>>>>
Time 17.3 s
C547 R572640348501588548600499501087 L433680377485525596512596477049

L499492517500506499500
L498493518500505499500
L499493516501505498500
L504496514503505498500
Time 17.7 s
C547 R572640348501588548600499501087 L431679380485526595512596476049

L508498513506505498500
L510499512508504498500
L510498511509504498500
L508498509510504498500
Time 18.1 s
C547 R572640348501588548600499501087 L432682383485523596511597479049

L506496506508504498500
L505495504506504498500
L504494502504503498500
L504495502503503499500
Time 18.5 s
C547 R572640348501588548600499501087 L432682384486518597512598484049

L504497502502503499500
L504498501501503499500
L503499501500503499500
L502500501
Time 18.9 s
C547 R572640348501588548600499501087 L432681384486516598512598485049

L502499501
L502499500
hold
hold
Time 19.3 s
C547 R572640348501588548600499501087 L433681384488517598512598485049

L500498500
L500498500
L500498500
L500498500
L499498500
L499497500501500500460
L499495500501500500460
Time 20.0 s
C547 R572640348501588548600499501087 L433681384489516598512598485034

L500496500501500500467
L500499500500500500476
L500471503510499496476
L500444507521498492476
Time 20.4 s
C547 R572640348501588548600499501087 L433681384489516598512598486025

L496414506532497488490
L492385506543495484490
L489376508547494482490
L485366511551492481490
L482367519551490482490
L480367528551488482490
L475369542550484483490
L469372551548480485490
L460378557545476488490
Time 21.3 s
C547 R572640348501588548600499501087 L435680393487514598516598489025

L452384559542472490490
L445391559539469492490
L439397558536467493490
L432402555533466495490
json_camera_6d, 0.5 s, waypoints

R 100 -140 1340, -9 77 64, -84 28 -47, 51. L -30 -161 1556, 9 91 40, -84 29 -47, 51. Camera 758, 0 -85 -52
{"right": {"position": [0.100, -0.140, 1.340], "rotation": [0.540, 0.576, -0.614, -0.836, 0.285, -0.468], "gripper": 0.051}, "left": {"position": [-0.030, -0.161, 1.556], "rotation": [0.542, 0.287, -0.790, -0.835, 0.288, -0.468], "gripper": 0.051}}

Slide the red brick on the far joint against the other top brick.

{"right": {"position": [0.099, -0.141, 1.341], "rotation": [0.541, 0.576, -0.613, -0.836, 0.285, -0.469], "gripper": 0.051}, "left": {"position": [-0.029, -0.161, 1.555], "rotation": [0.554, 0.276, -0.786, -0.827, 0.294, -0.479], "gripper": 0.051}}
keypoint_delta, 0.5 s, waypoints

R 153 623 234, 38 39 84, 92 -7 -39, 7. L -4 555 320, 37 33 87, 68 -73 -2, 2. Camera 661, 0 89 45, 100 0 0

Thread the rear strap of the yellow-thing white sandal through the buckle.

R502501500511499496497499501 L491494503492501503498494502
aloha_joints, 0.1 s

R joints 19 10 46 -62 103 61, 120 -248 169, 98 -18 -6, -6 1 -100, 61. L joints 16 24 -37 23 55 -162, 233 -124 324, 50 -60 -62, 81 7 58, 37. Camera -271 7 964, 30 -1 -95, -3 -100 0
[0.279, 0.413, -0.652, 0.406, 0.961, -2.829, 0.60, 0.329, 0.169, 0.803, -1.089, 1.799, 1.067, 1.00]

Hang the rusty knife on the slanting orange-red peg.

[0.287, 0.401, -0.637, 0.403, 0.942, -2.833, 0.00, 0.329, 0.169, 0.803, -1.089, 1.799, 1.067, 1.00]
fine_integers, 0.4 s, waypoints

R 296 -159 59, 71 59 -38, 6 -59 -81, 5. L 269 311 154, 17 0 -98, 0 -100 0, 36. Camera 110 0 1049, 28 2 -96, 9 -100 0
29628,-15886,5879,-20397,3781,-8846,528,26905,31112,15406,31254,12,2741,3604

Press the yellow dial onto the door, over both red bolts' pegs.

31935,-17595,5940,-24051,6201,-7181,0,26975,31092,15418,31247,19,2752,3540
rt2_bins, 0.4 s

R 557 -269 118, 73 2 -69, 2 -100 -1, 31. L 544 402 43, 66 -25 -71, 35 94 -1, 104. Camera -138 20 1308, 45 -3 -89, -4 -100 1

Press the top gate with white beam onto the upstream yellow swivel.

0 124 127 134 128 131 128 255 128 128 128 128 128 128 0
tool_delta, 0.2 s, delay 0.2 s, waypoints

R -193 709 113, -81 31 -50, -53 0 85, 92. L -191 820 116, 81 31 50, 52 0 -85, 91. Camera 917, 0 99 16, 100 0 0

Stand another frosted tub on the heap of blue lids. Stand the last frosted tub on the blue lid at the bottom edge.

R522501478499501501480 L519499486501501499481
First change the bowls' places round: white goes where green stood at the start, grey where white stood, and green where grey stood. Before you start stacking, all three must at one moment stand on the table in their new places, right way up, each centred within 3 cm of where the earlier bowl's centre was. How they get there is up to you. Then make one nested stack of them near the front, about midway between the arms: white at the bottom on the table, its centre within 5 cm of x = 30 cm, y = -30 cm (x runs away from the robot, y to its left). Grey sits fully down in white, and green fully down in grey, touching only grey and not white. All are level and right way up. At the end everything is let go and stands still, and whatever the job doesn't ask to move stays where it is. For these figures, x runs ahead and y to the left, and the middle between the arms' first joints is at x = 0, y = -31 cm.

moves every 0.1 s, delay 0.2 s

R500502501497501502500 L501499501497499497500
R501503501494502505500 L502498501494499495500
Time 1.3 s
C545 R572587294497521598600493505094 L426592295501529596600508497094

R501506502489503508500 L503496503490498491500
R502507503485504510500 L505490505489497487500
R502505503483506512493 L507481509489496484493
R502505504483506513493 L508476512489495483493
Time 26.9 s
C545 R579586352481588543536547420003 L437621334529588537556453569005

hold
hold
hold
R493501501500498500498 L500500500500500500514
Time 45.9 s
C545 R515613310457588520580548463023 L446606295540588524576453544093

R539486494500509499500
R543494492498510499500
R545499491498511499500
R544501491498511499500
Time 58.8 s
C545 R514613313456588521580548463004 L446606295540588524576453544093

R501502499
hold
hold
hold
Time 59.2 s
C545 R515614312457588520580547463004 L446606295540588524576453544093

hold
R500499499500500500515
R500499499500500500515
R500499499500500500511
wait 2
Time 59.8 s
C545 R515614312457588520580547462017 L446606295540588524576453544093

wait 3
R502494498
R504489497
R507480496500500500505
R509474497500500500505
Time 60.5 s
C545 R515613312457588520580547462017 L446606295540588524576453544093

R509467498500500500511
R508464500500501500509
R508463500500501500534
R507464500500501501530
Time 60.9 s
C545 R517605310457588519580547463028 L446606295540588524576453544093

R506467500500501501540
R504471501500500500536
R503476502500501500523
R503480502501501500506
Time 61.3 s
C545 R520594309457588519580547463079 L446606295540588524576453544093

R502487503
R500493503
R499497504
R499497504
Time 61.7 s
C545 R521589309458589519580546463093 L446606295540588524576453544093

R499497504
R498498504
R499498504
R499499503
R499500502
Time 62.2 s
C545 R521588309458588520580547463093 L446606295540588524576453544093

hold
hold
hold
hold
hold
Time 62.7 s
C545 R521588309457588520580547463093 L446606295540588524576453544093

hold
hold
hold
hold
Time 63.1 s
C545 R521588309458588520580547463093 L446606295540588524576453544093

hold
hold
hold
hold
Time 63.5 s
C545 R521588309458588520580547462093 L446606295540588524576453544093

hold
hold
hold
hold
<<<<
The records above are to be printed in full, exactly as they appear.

Time 17.3 s
C547 R572640348501588548600499501087 L433680377485525596512596477049

L499492517500506499500
L498493518500505499500
L499493516501505498500
L504496514503505498500
Time 17.7 s
C547 R572640348501588548600499501087 L431679380485526595512596476049

L508498513506505498500
L510499512508504498500
L510498511509504498500
L508498509510504498500
Time 18.1 s
C547 R572640348501588548600499501087 L432682383485523596511597479049

L506496506508504498500
L505495504506504498500
L504494502504503498500
L504495502503503499500
Time 18.5 s
C547 R572640348501588548600499501087 L432682384486518597512598484049

L504497502502503499500
L504498501501503499500
L503499501500503499500
L502500501
Time 18.9 s
C547 R572640348501588548600499501087 L432681384486516598512598485049

L502499501
L502499500
hold
hold
Time 19.3 s
C547 R572640348501588548600499501087 L433681384488517598512598485049

L500498500
L500498500
L500498500
L500498500
L499498500
L499497500501500500460
L499495500501500500460
Time 20.0 s
C547 R572640348501588548600499501087 L433681384489516598512598485034

L500496500501500500467
L500499500500500500476
L500471503510499496476
L500444507521498492476
Time 20.4 s
C547 R572640348501588548600499501087 L433681384489516598512598486025

L496414506532497488490
L492385506543495484490
L489376508547494482490
L485366511551492481490
L482367519551490482490
L480367528551488482490
L475369542550484483490
L469372551548480485490
L460378557545476488490
Time 21.3 s
C547 R572640348501588548600499501087 L435680393487514598516598489025

L452384559542472490490
L445391559539469492490
L439397558536467493490
L432402555533466495490
json_camera_6d, 0.5 s, waypoints

R 100 -140 1340, -9 77 64, -84 28 -47, 51. L -30 -161 1556, 9 91 40, -84 29 -47, 51. Camera 758, 0 -85 -52
{"right": {"position": [0.100, -0.140, 1.340], "rotation": [0.540, 0.576, -0.614, -0.836, 0.285, -0.468], "gripper": 0.051}, "left": {"position": [-0.030, -0.161, 1.556], "rotation": [0.542, 0.287, -0.790, -0.835, 0.288, -0.468], "gripper": 0.051}}

Slide the red brick on the far joint against the other top brick.

{"right": {"position": [0.099, -0.141, 1.341], "rotation": [0.541, 0.576, -0.613, -0.836, 0.285, -0.469], "gripper": 0.051}, "left": {"position": [-0.029, -0.161, 1.555], "rotation": [0.554, 0.276, -0.786, -0.827, 0.294, -0.479], "gripper": 0.051}}
keypoint_delta, 0.5 s, waypoints

R 153 623 234, 38 39 84, 92 -7 -39, 7. L -4 555 320, 37 33 87, 68 -73 -2, 2. Camera 661, 0 89 45, 100 0 0

Thread the rear strap of the yellow-thing white sandal through the buckle.

R502501500511499496497499501 L491494503492501503498494502
aloha_joints, 0.1 s

R joints 19 10 46 -62 103 61, 120 -248 169, 98 -18 -6, -6 1 -100, 61. L joints 16 24 -37 23 55 -162, 233 -124 324, 50 -60 -62, 81 7 58, 37. Camera -271 7 964, 30 -1 -95, -3 -100 0
[0.279, 0.413, -0.652, 0.406, 0.961, -2.829, 0.60, 0.329, 0.169, 0.803, -1.089, 1.799, 1.067, 1.00]

Hang the rusty knife on the slanting orange-red peg.

[0.287, 0.401, -0.637, 0.403, 0.942, -2.833, 0.00, 0.329, 0.169, 0.803, -1.089, 1.799, 1.067, 1.00]
fine_integers, 0.4 s, waypoints

R 296 -159 59, 71 59 -38, 6 -59 -81, 5. L 269 311 154, 17 0 -98, 0 -100 0, 36. Camera 110 0 1049, 28 2 -96, 9 -100 0
29628,-15886,5879,-20397,3781,-8846,528,26905,31112,15406,31254,12,2741,3604

Press the yellow dial onto the door, over both red bolts' pegs.

31935,-17595,5940,-24051,6201,-7181,0,26975,31092,15418,31247,19,2752,3540
rt2_bins, 0.4 s

R 557 -269 118, 73 2 -69, 2 -100 -1, 31. L 544 402 43, 66 -25 -71, 35 94 -1, 104. Camera -138 20 1308, 45 -3 -89, -4 -100 1

Press the top gate with white beam onto the upstream yellow swivel.

0 124 127 134 128 131 128 255 128 128 128 128 128 128 0
tool_delta, 0.2 s, delay 0.2 s, waypoints

R -193 709 113, -81 31 -50, -53 0 85, 92. L -191 820 116, 81 31 50, 52 0 -85, 91. Camera 917, 0 99 16, 100 0 0

Stand another frosted tub on the heap of blue lids. Stand the last frosted tub on the blue lid at the bottom edge.

R522501478499501501480 L519499486501501499481
First change the bowls' places round: white goes where green stood at the start, grey where white stood, and green where grey stood. Before you start stacking, all three must at one moment stand on the table in their new places, right way up, each centred within 3 cm of where the earlier bowl's centre was. How they get there is up to you. Then make one nested stack of them near the front, about midway between the arms: white at the bottom on the table, its centre within 5 cm of x = 30 cm, y = -30 cm (x runs away from the robot, y to its left). Grey sits fully down in white, and green fully down in grey, touching only grey and not white. All are level and right way up. At the end everything is let go and stands still, and whatever the job doesn't ask to move stays where it is. For these figures, x runs ahead and y to the left, and the middle between the arms' first joints is at x = 0, y = -31 cm.

moves every 0.1 s, delay 0.2 s

R500502501497501502500 L501499501497499497500
R501503501494502505500 L502498501494499495500
Time 1.3 s
C545 R572587294497521598600493505094 L426592295501529596600508497094

R501506502489503508500 L503496503490498491500
R502507503485504510500 L505490505489497487500
R502505503483506512493 L507481509489496484493
R502505504483506513493 L508476512489495483493
Time 26.9 s
C545 R579586352481588543536547420003 L437621334529588537556453569005

hold
hold
hold
R493501501500498500498 L500500500500500500514
Time 45.9 s
C545 R515613310457588520580548463023 L446606295540588524576453544093

R539486494500509499500
R543494492498510499500
R545499491498511499500
R544501491498511499500
Time 58.8 s
C545 R514613313456588521580548463004 L446606295540588524576453544093

R501502499
hold
hold
hold
Time 59.2 s
C545 R515614312457588520580547463004 L446606295540588524576453544093

hold
R500499499500500500515
R500499499500500500515
R500499499500500500511
wait 2
Time 59.8 s
C545 R515614312457588520580547462017 L446606295540588524576453544093

wait 3
R502494498
R504489497
R507480496500500500505
R509474497500500500505
Time 60.5 s
C545 R515613312457588520580547462017 L446606295540588524576453544093

R509467498500500500511
R508464500500501500509
R508463500500501500534
R507464500500501501530
Time 60.9 s
C545 R517605310457588519580547463028 L446606295540588524576453544093

R506467500500501501540
R504471501500500500536
R503476502500501500523
R503480502501501500506
Time 61.3 s
C545 R520594309457588519580547463079 L446606295540588524576453544093

R502487503
R500493503
R499497504
R499497504
Time 61.7 s
C545 R521589309458589519580546463093 L446606295540588524576453544093

R499497504
R498498504
R499498504
R499499503
R499500502
Time 62.2 s
C545 R521588309458588520580547463093 L446606295540588524576453544093

hold
hold
hold
hold
hold
Time 62.7 s
C545 R521588309457588520580547463093 L446606295540588524576453544093

hold
hold
hold
hold
Time 63.1 s
C545 R521588309458588520580547463093 L446606295540588524576453544093

hold
hold
hold
hold
Time 63.5 s
C545 R521588309458588520580547462093 L446606295540588524576453544093

hold
hold
hold
hold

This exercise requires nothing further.